Back in the old days, he was a child raised in the Church, the right hand of the priests. He attended to all the jobs that were to be done and was always the first to get to the services. He knew the psalms and prayers by heart, and served with reverence in the altar at every liturgy.
He really enjoyed singing. Sometimes he’d make his way to the choir stall, with the singers, and wanted very much to sing to God.
But they kicked him out: the boy had a tin ear. So much so that they didn’t even know what he thought he was singing. They couldn’t bear to listen to him. They used to say to him: ‘Romanos, do whatever else you want, just don’t join in with the singing’.

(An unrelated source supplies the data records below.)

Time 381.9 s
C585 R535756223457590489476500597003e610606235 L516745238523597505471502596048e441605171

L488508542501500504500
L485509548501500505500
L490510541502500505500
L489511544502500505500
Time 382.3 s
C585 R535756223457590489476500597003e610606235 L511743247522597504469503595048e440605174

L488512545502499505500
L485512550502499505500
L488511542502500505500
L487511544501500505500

One evening, in the church of Our Lady, where there was a wonder-working icon of the Mother of God, Romanos fell to his knees. With tears in his eyes he begged the Queen of the Heavens to give him the gift of singing sweetly.

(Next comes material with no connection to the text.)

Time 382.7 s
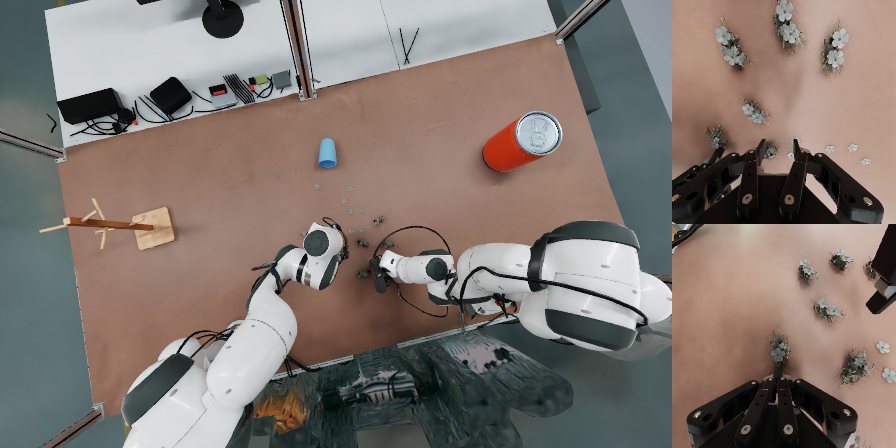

Christmas Eve: the church of Our Lady was packed. And right next to the choir stall, there was Romanos, silent and humble. He didn’t dare open his mouth to join in the singing. They’d all poke fun at him, laugh at him and tell him to stop. He turned his eyes to the icon. Prayed silently. As he was praying, the boy fell into a light sleep and he had a wonderful dream. He later said that the Mother of God herself came out from her icon and moved towards him. She was holding a kontakio, a rod, (something like a rolling-pin) around which they rolled the texts of the hymns and psalms. She gave it to Romanos and told him to swallow it. He did so and woke up at once.
He took heart and went to stand next to the choir-master, who’d opened the page for the hymn to the Virgin. Romanos took a deep breath and began to sing, just as he’d always wanted to, with an amazing melody: ‘Today the Virgin gives birth…’.
The domes of the church resonated. The bell-towers reverberated and Romanos the Melodious, who until just then had been a tone-deaf boy, praised Our Lady the Mother of God for his gift. Romanos wrote more than a thousand hymns for the saints and the Mother of God. The Church called them kontakia (rolling-pins) in order for us to remember the miracle of young Romanos, the nightingale of Orthodoxy. We celebrate his feast-day on 1 October.